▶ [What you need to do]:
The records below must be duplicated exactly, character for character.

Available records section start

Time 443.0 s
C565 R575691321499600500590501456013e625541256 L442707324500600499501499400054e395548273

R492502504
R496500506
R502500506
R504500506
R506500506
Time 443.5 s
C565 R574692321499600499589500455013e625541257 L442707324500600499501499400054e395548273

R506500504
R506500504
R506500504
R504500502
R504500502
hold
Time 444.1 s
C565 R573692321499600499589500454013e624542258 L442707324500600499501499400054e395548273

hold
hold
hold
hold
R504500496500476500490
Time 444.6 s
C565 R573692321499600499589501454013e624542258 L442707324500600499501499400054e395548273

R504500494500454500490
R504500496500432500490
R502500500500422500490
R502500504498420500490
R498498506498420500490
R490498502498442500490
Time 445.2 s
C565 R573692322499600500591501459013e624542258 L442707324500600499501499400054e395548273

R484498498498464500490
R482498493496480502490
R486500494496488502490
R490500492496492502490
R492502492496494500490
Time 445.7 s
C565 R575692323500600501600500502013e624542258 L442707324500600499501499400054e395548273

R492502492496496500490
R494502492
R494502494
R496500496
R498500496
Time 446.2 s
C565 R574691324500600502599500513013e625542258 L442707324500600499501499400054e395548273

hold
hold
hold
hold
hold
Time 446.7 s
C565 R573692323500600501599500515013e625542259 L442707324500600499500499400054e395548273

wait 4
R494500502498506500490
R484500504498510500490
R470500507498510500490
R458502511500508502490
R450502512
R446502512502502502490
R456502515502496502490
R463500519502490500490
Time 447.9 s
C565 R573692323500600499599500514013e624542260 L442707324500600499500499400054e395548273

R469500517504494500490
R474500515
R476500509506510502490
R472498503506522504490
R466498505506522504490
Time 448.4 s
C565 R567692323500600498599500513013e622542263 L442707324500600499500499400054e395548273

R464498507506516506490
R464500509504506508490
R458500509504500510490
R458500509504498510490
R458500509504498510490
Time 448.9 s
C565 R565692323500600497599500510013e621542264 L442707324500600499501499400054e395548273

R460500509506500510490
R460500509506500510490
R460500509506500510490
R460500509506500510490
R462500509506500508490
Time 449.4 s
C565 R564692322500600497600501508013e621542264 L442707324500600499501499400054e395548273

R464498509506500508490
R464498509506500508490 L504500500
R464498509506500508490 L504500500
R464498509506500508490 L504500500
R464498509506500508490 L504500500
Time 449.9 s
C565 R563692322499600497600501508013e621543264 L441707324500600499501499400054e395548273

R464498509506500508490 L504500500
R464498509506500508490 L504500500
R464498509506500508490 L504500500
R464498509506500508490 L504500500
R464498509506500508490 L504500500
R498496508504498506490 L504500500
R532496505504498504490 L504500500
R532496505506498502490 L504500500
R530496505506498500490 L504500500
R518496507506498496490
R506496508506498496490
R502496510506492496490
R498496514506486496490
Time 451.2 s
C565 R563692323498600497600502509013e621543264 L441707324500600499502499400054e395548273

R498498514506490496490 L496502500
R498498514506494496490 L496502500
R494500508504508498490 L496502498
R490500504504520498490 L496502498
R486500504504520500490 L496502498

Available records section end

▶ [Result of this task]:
Time 443.0 s
C565 R575691321499600500590501456013e625541256 L442707324500600499501499400054e395548273

R492502504
R496500506
R502500506
R504500506
R506500506
Time 443.5 s
C565 R574692321499600499589500455013e625541257 L442707324500600499501499400054e395548273

R506500504
R506500504
R506500504
R504500502
R504500502
hold
Time 444.1 s
C565 R573692321499600499589500454013e624542258 L442707324500600499501499400054e395548273

hold
hold
hold
hold
R504500496500476500490
Time 444.6 s
C565 R573692321499600499589501454013e624542258 L442707324500600499501499400054e395548273

R504500494500454500490
R504500496500432500490
R502500500500422500490
R502500504498420500490
R498498506498420500490
R490498502498442500490
Time 445.2 s
C565 R573692322499600500591501459013e624542258 L442707324500600499501499400054e395548273

R484498498498464500490
R482498493496480502490
R486500494496488502490
R490500492496492502490
R492502492496494500490
Time 445.7 s
C565 R575692323500600501600500502013e624542258 L442707324500600499501499400054e395548273

R492502492496496500490
R494502492
R494502494
R496500496
R498500496
Time 446.2 s
C565 R574691324500600502599500513013e625542258 L442707324500600499501499400054e395548273

hold
hold
hold
hold
hold
Time 446.7 s
C565 R573692323500600501599500515013e625542259 L442707324500600499500499400054e395548273

wait 4
R494500502498506500490
R484500504498510500490
R470500507498510500490
R458502511500508502490
R450502512
R446502512502502502490
R456502515502496502490
R463500519502490500490
Time 447.9 s
C565 R573692323500600499599500514013e624542260 L442707324500600499500499400054e395548273

R469500517504494500490
R474500515
R476500509506510502490
R472498503506522504490
R466498505506522504490
Time 448.4 s
C565 R567692323500600498599500513013e622542263 L442707324500600499500499400054e395548273

R464498507506516506490
R464500509504506508490
R458500509504500510490
R458500509504498510490
R458500509504498510490
Time 448.9 s
C565 R565692323500600497599500510013e621542264 L442707324500600499501499400054e395548273

R460500509506500510490
R460500509506500510490
R460500509506500510490
R460500509506500510490
R462500509506500508490
Time 449.4 s
C565 R564692322500600497600501508013e621542264 L442707324500600499501499400054e395548273

R464498509506500508490
R464498509506500508490 L504500500
R464498509506500508490 L504500500
R464498509506500508490 L504500500
R464498509506500508490 L504500500
Time 449.9 s
C565 R563692322499600497600501508013e621543264 L441707324500600499501499400054e395548273

R464498509506500508490 L504500500
R464498509506500508490 L504500500
R464498509506500508490 L504500500
R464498509506500508490 L504500500
R464498509506500508490 L504500500
R498496508504498506490 L504500500
R532496505504498504490 L504500500
R532496505506498502490 L504500500
R530496505506498500490 L504500500
R518496507506498496490
R506496508506498496490
R502496510506492496490
R498496514506486496490
Time 451.2 s
C565 R563692323498600497600502509013e621543264 L441707324500600499502499400054e395548273

R498498514506490496490 L496502500
R498498514506494496490 L496502500
R494500508504508498490 L496502498
R490500504504520498490 L496502498
R486500504504520500490 L496502498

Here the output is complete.